TAMPA — Diana Williamson likes the idea of Cahoon Elementary and Van Buren Middle schools combining into a K-8 campus, although it means the former would no longer be a magnet school.
Williamson, however, said she has some concerns about the transition after seeing the former Sulphur Springs Elementary School go through a similar process and not liking the results.
Her daughter Danielle, who is autistic, has done well at Cahoon where teachers and administrators have fostered the "warmest school environment," Williamson said last week at a public meeting at Van Buren.
"They're like a second family to us," she said.
Williamson was just one of dozens of parents who met and talked with Hillsborough County School District officials on Tuesday to get answers to their questions about the district's plan to consolidate under-enrolled schools and redraw boundaries to save money on transportation and construction.
Other schools affected by the plan include Clark and Hunter's Green elementary schools in New Tampa, the Museum of Science and Industry Partnership School near the University of South Florida, and Pizzo Elementary.
Officials say they will host a number of meetings leading up to implementation.
The merger between Cahoon and Van Buren would not take effect until August of 2018.
At the meeting, parents looked over proposed boundary changes and renderings of the new Cahoon-VanBuren campus and talked one-on-one with department heads, school principals, and administrators in Van Buren's cafeteria.
In the nearby media center, parents gave their input via comment cards on the types of academic programming, instructional support services, and teacher resources they'd like offered at the K-8 school.

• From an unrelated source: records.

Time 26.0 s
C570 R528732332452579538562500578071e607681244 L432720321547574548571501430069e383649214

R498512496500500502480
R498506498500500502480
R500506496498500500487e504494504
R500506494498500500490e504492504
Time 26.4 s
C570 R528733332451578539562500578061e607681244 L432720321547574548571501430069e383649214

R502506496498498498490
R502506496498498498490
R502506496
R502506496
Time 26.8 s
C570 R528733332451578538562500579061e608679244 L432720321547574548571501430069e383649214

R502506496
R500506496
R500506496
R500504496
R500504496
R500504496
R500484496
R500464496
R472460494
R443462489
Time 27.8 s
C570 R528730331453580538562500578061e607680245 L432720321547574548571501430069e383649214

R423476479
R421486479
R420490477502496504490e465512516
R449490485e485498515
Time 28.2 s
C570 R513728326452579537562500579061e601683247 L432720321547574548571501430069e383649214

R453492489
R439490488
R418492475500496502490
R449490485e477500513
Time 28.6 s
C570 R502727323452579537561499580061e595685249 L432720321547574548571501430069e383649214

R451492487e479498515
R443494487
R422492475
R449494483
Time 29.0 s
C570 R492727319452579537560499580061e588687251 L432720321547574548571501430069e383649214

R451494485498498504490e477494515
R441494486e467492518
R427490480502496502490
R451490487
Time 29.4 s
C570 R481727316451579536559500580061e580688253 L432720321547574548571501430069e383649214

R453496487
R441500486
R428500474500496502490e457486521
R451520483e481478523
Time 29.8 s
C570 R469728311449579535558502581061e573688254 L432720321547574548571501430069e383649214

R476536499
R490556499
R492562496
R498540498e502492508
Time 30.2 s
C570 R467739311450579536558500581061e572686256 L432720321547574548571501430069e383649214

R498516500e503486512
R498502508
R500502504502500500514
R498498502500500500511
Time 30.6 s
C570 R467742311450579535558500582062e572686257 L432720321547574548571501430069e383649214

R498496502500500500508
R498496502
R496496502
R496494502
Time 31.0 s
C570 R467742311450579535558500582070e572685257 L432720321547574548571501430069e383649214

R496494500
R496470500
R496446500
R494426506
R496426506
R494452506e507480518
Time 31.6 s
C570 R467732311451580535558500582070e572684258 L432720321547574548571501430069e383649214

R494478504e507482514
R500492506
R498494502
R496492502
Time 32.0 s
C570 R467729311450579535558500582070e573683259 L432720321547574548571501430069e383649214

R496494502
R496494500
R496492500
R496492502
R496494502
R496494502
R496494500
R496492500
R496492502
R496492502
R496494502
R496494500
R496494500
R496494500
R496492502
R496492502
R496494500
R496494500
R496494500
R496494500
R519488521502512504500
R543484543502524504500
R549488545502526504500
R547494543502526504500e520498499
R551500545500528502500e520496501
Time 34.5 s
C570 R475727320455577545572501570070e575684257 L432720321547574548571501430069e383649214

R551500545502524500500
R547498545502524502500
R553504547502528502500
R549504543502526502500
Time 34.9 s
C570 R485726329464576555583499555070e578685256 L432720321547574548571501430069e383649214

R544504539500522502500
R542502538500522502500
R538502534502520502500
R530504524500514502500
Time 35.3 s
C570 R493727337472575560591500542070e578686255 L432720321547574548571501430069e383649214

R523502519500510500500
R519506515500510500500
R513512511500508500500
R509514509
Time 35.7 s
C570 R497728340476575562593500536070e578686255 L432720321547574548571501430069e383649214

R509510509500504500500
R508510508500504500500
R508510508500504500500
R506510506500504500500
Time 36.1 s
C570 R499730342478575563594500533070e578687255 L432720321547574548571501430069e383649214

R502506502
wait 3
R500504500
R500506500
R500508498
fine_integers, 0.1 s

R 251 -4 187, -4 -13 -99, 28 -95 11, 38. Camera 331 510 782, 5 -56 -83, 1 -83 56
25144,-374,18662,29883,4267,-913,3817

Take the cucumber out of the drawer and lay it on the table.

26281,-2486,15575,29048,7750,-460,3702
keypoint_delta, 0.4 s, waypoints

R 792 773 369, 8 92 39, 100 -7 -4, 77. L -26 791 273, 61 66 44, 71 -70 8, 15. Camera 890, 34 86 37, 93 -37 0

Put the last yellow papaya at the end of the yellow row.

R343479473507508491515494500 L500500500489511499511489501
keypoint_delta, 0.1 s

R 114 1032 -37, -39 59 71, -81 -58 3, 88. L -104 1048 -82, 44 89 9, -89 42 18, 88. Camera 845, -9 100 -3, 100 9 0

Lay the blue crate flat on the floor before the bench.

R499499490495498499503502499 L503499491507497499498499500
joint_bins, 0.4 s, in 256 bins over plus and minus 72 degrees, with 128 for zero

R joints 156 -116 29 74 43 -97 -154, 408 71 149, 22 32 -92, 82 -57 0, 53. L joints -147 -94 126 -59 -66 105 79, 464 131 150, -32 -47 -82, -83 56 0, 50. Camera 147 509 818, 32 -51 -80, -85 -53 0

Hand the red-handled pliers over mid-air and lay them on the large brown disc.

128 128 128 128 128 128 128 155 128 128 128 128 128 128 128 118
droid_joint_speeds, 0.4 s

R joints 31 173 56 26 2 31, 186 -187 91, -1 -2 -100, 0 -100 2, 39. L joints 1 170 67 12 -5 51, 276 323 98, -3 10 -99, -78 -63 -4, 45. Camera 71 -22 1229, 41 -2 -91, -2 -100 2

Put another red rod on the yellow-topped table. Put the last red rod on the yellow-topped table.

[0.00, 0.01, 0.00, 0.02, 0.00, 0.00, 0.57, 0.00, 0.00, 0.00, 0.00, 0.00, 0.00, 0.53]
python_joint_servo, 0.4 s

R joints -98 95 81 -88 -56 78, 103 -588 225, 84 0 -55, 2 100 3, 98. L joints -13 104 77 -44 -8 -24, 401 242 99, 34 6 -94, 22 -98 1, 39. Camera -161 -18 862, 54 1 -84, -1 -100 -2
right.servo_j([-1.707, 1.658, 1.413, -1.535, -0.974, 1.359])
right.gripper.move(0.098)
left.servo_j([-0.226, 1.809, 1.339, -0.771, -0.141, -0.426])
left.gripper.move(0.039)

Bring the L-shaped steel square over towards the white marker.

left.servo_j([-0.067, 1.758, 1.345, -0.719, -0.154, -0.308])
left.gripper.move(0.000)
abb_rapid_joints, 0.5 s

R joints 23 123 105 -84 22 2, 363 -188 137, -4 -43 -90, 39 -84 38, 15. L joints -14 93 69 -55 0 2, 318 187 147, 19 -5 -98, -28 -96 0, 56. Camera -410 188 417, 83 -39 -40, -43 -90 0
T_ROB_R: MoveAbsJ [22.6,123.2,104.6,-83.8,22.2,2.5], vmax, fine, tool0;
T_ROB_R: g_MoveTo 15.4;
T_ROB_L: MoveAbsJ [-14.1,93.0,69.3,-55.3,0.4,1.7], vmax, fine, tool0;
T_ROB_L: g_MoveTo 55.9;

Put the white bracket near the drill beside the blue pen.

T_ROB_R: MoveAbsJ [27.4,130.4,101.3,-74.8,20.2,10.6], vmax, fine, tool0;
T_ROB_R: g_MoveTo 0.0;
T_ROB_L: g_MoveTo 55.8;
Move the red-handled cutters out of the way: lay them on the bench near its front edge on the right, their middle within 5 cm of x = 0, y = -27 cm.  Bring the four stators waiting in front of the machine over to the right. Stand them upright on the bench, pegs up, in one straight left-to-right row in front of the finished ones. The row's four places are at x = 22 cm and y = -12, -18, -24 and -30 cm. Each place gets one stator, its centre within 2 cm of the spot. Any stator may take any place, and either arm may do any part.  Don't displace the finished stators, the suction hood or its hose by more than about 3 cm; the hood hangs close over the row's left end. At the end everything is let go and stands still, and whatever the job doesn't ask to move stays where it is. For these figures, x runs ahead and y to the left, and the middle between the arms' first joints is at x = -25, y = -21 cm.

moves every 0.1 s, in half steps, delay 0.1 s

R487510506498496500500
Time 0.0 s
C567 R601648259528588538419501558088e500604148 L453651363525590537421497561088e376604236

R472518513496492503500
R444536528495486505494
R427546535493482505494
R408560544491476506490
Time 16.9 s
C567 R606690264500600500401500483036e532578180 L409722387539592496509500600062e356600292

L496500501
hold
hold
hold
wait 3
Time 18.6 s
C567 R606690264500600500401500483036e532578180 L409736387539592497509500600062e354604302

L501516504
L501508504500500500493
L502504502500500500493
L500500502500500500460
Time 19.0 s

Prior to the meeting, Tonya McClendon was not happy with the changes because it appeared her granddaughter would have to switch from Cahoon to Sheehy Elementary.
The girl, a kindergartener, is visually impaired and is well-acquainted with Cahoon's layout. Moving to a new building would be a difficult adjustment.
But McClendon said her fears were eased after learning her granddaughter would not have to change schools.
"I'm glad," she said.
But there's still at least one outstanding issue, McClendon said.
"Now, I'm concerned about her safety with the older kids," she said. "That's a big concern."
Chris Farkas, the district's chief operating officer, said while the merger will make Cahoon and Van Buren one school, it's unlikely young children will have any regular contact with older students.
One way to do that would be to group students by grade range: K-2, 3-5, and 6-8, he said.
Each group would have their own separate building for instruction and use separate media centers and cafeterias.
All of those plans would be finalized once a principal is selected for the school, Farkas said.
Other matters yet to be settled include how to accommodate students who wish to participate in another magnet program, he said.
Officials were slated to meet this week to discuss specifically how to address that issue, he said.
The merger itself has been received well. But parents have expressed disdain about Cahoon — which would keep its animal science program — losing its magnet school status.
"Even if I wasn't a parent, I'd be concerned," Williamson said.
Williamson – whose daughter Danielle is a kindergartener at Cahoon – said she still has lots of questions about the merger.
For starters, will the school's culture change? Also, will the administration be replaced? And what are officials doing to ensure the acknowledgment and embrace of diversity is a top priority?
Van Buren is 60 percent black. Cahoon, which has a magnet program and is 68 percent full, is 51 percent black.
Williamson said she has the option to move Danielle to another school but hasn't decided if she'll do that – yet.
"I really want to keep her here," she said. "I'm hopeful."